The first, and the biggest, hurdle for children with ADHD is that their condition is not visible. And in 2019 there are still plenty of education professionals who do not really believe the condition exists: or perhaps more accurately, who might intellectually accept that a child can have a diagnosis of a real condition but without acknowledging the implications. In fact, around 3.6% of boys and 0.9% of girls aged 5 – 15 in the UK have a diagnosis of ADHD. (In the US the figure is 5% or 11% of all children, depending on whether you accept the American Psychiatric Association or the Center for Disease Control figure.) ADHD is real and there is likely to be one child with the condition in every class. At least one. So do not take that inappropriate behaviour personally. Far too many teachers still treat the tendency to call out in class, or the inability to concentrate on the task in hand, as deliberate choices: “I know he’s got ADHD, but…”
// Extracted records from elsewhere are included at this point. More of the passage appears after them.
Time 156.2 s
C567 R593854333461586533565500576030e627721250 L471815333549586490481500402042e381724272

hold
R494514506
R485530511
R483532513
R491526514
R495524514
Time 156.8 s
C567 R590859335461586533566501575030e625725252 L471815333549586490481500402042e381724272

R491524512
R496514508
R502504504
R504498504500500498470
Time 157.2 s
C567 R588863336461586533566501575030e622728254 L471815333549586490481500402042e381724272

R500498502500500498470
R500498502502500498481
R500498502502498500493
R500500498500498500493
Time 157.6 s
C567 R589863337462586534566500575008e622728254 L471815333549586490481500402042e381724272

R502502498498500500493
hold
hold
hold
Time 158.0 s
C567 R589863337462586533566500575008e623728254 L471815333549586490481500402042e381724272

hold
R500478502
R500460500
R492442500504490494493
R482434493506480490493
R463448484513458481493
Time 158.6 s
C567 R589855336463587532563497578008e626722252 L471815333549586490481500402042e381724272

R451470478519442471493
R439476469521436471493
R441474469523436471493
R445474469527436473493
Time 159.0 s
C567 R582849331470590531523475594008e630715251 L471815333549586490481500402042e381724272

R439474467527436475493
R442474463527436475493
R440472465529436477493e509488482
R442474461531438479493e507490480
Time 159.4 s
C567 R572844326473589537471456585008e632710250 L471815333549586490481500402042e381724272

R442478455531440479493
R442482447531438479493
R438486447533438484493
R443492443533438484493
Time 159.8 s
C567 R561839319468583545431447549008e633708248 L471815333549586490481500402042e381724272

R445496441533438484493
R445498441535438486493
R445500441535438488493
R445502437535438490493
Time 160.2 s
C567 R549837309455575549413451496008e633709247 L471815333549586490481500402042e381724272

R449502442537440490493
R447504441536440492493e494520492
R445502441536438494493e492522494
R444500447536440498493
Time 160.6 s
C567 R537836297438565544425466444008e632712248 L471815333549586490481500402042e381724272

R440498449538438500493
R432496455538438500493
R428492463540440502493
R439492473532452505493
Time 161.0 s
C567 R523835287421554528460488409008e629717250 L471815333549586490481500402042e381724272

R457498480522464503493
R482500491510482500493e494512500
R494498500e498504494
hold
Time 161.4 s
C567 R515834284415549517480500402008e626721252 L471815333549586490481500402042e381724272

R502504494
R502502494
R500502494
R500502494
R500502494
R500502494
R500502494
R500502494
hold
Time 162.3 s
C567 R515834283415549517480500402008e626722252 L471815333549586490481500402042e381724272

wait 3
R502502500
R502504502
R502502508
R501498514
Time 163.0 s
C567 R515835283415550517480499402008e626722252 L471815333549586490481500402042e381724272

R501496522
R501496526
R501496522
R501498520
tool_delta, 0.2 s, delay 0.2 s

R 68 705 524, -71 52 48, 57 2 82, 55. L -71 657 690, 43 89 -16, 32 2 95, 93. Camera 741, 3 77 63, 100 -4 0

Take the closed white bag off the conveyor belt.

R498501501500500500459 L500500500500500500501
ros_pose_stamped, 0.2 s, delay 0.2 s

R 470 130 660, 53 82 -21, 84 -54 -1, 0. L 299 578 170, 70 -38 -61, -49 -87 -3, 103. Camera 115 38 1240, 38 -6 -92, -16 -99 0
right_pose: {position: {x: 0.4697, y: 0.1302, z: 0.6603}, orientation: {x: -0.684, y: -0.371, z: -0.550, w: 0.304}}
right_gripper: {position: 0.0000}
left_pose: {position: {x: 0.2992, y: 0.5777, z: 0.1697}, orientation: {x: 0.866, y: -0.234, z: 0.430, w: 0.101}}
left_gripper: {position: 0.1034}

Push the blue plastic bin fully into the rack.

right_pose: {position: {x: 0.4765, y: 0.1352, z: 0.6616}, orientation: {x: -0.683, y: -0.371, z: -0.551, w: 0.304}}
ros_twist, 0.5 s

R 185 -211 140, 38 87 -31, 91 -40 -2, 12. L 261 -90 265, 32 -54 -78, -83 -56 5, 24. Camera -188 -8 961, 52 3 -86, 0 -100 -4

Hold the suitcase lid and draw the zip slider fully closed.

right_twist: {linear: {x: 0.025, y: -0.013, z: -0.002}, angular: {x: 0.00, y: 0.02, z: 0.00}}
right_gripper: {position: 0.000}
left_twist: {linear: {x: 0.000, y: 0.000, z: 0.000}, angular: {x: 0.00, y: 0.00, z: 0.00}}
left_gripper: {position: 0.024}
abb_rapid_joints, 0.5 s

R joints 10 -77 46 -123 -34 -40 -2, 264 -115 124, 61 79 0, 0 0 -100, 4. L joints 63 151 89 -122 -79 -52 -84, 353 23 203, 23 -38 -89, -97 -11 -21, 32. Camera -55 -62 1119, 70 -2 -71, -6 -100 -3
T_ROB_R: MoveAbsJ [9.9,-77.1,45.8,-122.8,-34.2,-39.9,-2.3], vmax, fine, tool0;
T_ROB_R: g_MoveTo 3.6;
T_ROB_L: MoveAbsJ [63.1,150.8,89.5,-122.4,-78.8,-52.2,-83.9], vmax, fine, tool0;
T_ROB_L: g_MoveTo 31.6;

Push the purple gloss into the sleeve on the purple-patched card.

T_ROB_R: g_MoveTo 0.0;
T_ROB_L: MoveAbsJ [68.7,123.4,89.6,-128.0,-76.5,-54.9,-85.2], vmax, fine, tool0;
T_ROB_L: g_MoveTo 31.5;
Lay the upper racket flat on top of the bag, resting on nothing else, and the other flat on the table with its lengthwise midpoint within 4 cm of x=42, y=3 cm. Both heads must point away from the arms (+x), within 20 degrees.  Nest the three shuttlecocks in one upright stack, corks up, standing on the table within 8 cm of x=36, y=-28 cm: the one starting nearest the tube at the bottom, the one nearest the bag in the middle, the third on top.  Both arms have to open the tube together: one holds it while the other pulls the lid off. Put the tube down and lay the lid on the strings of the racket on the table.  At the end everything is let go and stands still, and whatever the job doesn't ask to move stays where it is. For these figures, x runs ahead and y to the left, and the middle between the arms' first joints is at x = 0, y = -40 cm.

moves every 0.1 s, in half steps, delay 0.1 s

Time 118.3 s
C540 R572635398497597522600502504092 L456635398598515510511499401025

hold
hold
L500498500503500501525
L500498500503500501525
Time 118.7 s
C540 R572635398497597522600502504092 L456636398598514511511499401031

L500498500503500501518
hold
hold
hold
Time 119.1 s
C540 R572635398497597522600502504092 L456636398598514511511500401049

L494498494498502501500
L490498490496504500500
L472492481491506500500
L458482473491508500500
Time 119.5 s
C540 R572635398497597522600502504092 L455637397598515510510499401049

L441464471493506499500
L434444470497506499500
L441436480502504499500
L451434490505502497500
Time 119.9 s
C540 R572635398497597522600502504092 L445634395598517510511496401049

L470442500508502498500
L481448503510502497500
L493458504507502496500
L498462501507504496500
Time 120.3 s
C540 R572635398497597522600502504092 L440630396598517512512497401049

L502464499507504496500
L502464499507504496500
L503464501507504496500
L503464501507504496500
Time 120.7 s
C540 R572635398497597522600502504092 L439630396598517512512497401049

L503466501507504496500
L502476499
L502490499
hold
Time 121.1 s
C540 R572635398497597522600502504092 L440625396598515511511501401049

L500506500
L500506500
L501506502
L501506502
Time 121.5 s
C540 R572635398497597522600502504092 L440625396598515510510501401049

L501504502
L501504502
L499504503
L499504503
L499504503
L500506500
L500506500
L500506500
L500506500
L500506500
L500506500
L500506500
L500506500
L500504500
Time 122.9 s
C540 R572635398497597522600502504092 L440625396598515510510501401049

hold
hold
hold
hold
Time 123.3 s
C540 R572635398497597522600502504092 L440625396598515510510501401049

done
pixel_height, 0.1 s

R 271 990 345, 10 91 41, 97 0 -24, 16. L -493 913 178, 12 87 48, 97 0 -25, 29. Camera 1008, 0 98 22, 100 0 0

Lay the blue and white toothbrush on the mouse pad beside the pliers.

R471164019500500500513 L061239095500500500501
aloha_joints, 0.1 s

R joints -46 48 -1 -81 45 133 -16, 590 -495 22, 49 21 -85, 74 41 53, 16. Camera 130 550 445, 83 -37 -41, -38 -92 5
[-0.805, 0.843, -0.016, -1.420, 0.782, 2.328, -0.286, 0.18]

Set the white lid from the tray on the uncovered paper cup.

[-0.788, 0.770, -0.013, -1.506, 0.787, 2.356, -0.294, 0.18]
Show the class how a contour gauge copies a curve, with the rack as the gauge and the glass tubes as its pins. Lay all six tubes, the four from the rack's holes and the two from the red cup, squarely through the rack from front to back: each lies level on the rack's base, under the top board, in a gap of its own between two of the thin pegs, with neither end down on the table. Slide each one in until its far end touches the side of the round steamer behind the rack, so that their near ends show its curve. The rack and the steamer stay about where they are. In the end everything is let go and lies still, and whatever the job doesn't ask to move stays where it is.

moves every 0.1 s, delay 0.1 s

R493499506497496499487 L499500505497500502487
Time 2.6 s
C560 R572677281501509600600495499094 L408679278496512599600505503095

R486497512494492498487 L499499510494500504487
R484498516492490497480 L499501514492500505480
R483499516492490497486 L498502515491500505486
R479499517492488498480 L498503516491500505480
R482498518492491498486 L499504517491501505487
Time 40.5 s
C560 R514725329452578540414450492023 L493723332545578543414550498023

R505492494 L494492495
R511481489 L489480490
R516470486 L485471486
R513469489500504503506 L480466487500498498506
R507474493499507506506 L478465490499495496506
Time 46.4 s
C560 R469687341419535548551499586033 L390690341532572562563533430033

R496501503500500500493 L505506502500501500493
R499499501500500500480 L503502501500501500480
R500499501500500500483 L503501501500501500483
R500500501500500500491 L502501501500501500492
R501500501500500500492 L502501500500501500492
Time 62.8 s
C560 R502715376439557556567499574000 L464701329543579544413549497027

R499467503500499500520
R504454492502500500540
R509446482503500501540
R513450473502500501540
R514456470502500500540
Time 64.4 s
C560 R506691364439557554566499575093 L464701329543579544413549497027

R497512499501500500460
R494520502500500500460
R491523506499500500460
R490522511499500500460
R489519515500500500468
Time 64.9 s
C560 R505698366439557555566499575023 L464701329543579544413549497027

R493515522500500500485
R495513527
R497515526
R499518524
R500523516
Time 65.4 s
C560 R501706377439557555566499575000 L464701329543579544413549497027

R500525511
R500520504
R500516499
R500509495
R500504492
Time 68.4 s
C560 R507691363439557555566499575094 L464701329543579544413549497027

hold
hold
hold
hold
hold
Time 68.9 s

To work effectively with children who have ADHD, means acknowledging that it is a genuine condition and that punishment alone is no more likely to encourage Alfie to behave appropriately than it would be to persuade Alice to walk. Alfie needs to know that calling out in class (for example) is not acceptable, but telling him to stop and punishing him when he doesn’t, will not work. He needs to be given strategies to help. Every child is an individual, so thought has to be put into devising the programme and adapting techniques that will support him. Sometimes this will mean changing the way the whole class is taught: for example building in more frequent movement breaks. Or the interventions may be targeted: tokens building up to rewards, perhaps. There may also be one-to-one intervention, just as Alice was taken out of class for physiotherapy, Alfie might benefit from individual or small group work on behaviour.

At the end of the day, a member of staff to walk down the road with Alfie to the swimming pool, to stay with him while he gets changed and to even get into the water with him, every week of the year, was a lot less expensive than buying a hoist for Alice.